Career Progression Pathways
Entry Paths to This Role
- Path: Graduate from a relevant STEM degree
- Time: 0-1 year post-graduation
- Path: Career Changer from a related technical field (e.g., Software Engineering, Data Analysis)
- Time: 1-2 years of self-study or bootcamp experience
- Path: AI/ML Intern
- Time: 6-12 months as an intern
Career Progression From This Role
- Pathway: AI Research Assistant (Level 002)
- Time: 1-2 years in the Junior role
Long Term Vision Potential Roles
- Title: Senior AI Research Assistant / Research Scientist
- Time: 3-5 years from Junior role
- Title: Lead Research Scientist / Principal Research Scientist
- Time: 7-10 years from Junior role
- Title: MLOps Engineer / Data Scientist
- Time: 3-5 years from Junior role
Sector Mobility
The skills you'll gain here are highly transferable.

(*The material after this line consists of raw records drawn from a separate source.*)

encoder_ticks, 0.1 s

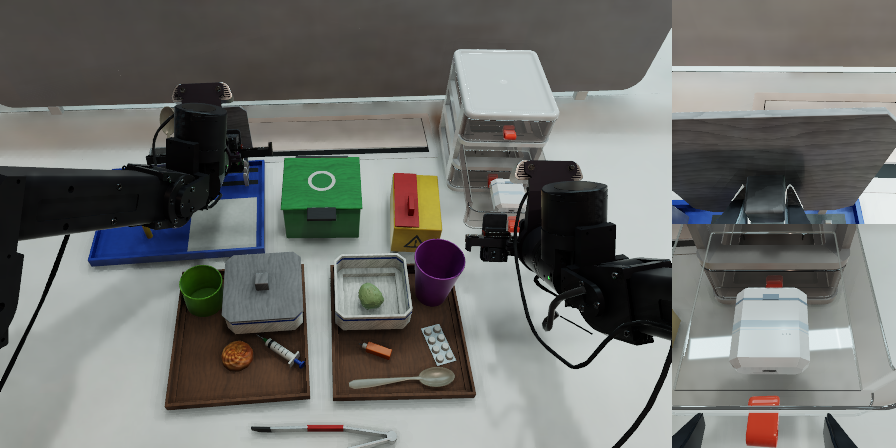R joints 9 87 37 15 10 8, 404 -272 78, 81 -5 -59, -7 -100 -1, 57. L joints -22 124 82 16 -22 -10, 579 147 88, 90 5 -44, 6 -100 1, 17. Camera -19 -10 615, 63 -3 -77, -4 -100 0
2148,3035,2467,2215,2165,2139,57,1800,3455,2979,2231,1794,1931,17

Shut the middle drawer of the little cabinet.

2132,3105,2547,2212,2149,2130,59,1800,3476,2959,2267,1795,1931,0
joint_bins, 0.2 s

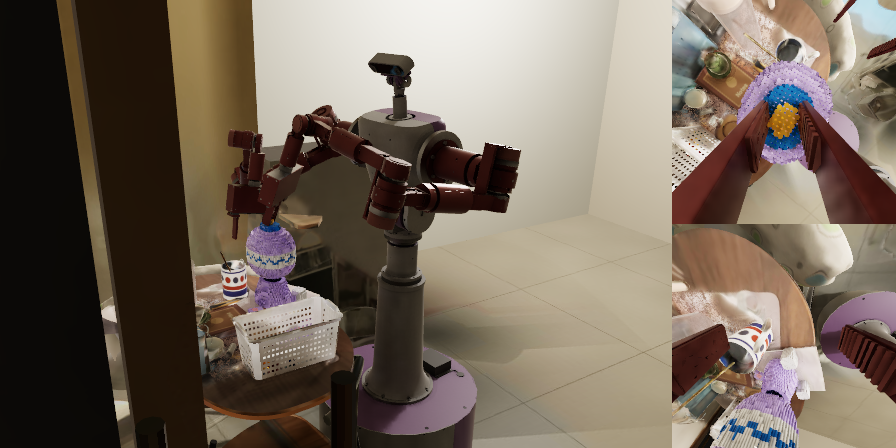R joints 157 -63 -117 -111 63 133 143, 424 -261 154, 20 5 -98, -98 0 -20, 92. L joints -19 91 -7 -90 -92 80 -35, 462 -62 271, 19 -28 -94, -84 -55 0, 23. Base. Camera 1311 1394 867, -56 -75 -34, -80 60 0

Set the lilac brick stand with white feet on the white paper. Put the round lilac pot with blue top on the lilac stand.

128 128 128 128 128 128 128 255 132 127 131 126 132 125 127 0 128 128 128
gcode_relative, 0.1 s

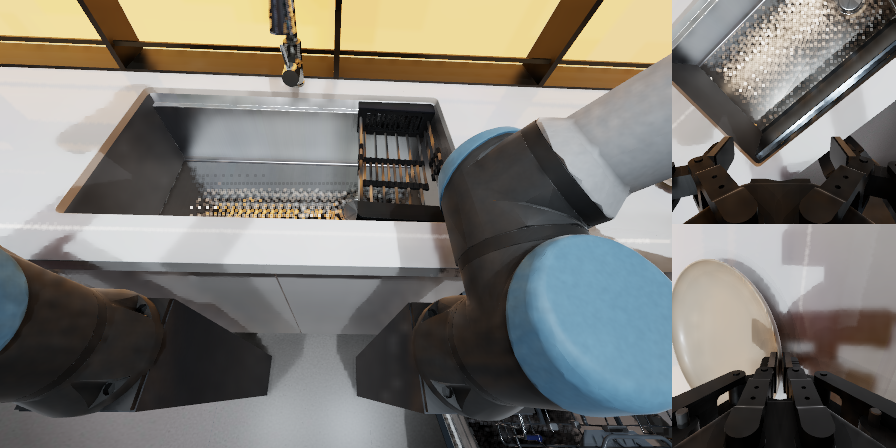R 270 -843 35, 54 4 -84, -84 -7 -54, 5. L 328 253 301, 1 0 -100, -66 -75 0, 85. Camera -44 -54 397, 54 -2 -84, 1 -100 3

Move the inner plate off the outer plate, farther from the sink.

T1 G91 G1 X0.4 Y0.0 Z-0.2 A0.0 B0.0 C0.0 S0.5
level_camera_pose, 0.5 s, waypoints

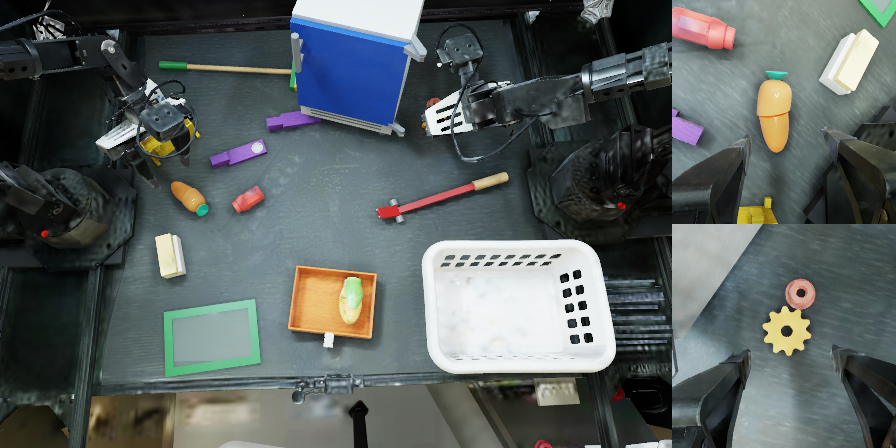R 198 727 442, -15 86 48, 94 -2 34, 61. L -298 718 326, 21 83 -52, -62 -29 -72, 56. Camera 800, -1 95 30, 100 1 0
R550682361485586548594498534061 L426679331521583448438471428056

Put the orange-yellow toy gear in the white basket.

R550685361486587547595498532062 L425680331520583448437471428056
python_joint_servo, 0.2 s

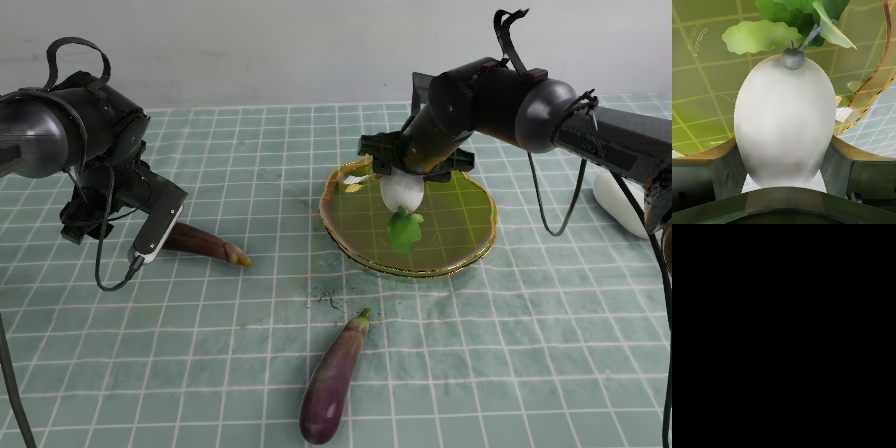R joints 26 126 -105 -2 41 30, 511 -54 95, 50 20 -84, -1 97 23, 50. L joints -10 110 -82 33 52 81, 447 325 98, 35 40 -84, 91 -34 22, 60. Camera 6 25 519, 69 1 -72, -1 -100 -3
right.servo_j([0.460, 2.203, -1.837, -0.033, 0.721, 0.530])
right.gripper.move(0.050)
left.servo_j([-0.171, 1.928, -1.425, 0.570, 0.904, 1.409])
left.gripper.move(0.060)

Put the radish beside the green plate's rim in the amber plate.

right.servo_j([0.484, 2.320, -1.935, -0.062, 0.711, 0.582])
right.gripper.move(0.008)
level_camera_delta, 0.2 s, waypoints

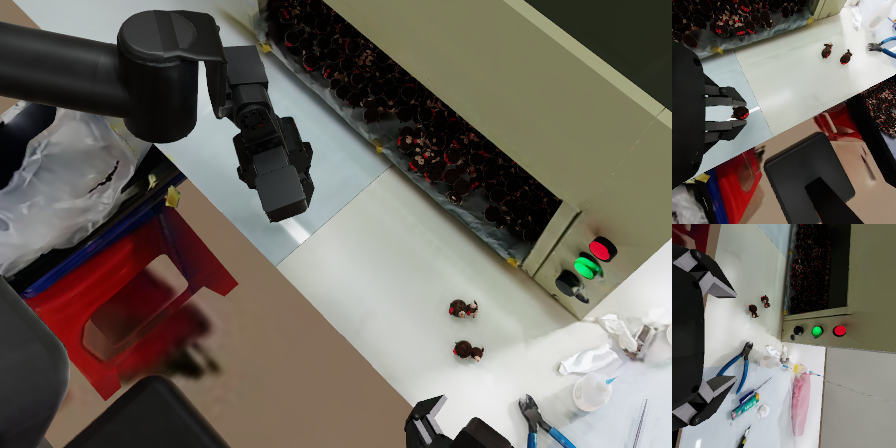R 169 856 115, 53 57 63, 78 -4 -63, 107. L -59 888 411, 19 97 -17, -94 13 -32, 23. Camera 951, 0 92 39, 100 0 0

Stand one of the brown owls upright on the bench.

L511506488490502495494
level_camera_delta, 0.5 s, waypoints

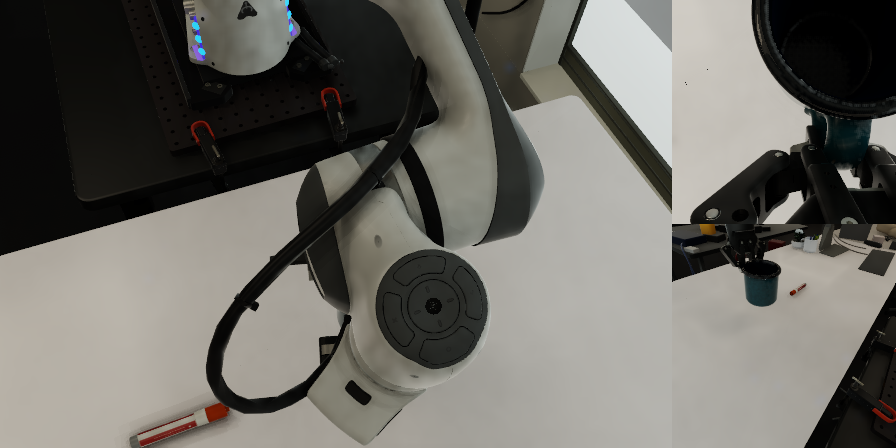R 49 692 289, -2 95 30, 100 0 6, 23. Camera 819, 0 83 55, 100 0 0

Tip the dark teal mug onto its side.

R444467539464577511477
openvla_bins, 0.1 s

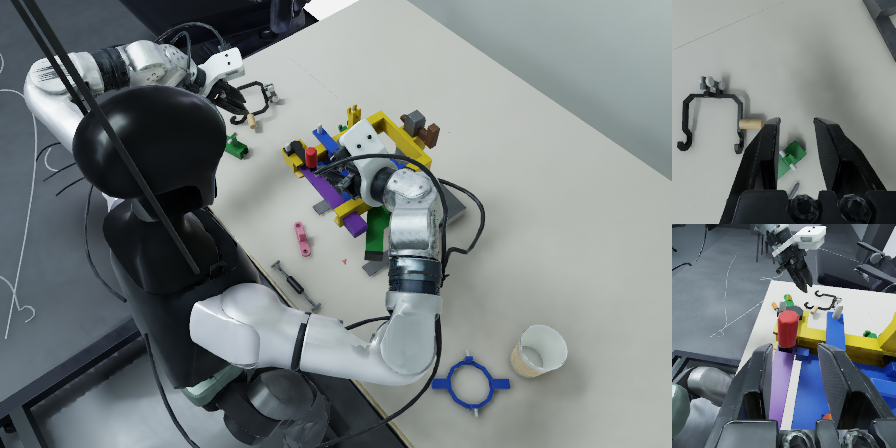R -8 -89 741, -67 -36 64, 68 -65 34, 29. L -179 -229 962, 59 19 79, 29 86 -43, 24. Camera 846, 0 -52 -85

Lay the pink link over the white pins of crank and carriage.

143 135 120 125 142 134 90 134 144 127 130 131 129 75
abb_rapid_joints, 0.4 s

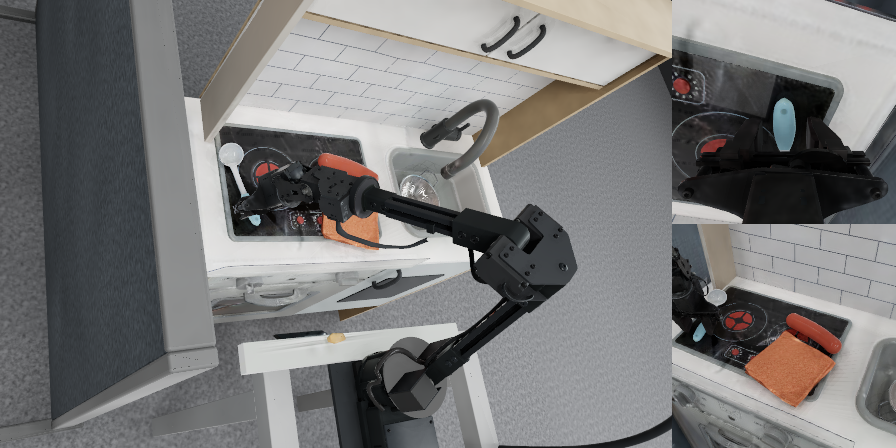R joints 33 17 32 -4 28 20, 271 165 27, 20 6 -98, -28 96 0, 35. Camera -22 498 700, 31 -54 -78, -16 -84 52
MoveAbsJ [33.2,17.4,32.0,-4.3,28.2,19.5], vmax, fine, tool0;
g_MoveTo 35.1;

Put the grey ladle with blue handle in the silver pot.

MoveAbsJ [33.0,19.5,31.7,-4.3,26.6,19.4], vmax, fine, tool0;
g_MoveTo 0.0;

You could move into product development teams building AI features, work in other research labs (academic or industry), or even start your own venture. The foundations you build as a Junior AI Research Assistant are incredibly versatile.
How Zavmo Delivers This Role's Development
DISCOVER Phase: Skills Gap Analysis
Zavmo maps your current competencies against all requirements in this job description through conversational assessment. We evaluate your foundation skills (communication, strategic thinking), functional skills (CRM expertise, negotiation), and readiness for career progression.
Output: Personalised skills gap heat map showing strengths and priorities, estimated time to competency, neurodiversity accommodations.
DISCUSS Phase: Personalised Learning Pathway
Based on your DISCOVER results, Zavmo creates a personalised learning plan prioritised by impact: foundation skills first, then functional skills. We adapt to your learning style, pace, and neurodiversity needs (ADHD, dyslexia, autism).
Output: Week-by-week schedule, each module linked to specific job responsibilities, checkpoints and milestones.
DELIVER Phase: Conversational Learning
Learn through conversation, not boring modules. Zavmo uses 10 conversation types (Socratic dialogue, role-play, coaching, case studies) to build competence. Practice difficult QBR presentations, negotiate tough renewals, and handle churn conversations in a safe AI environment before facing real clients.
Example: "For 'Stakeholder Mapping', Zavmo will guide you through analysing a complex enterprise account, identifying key decision-makers, and building an engagement strategy."
DEMONSTRATE Phase: Competency Assessment
Zavmo automatically builds your evidence portfolio as you learn. Every conversation, practice scenario, and application example is captured and mapped to NOS performance criteria. When ready, your portfolio supports OFQUAL qualification claims and demonstrates competence to employers.
Output: Competency matrix, evidence portfolio (downloadable), qualification readiness, career progression score.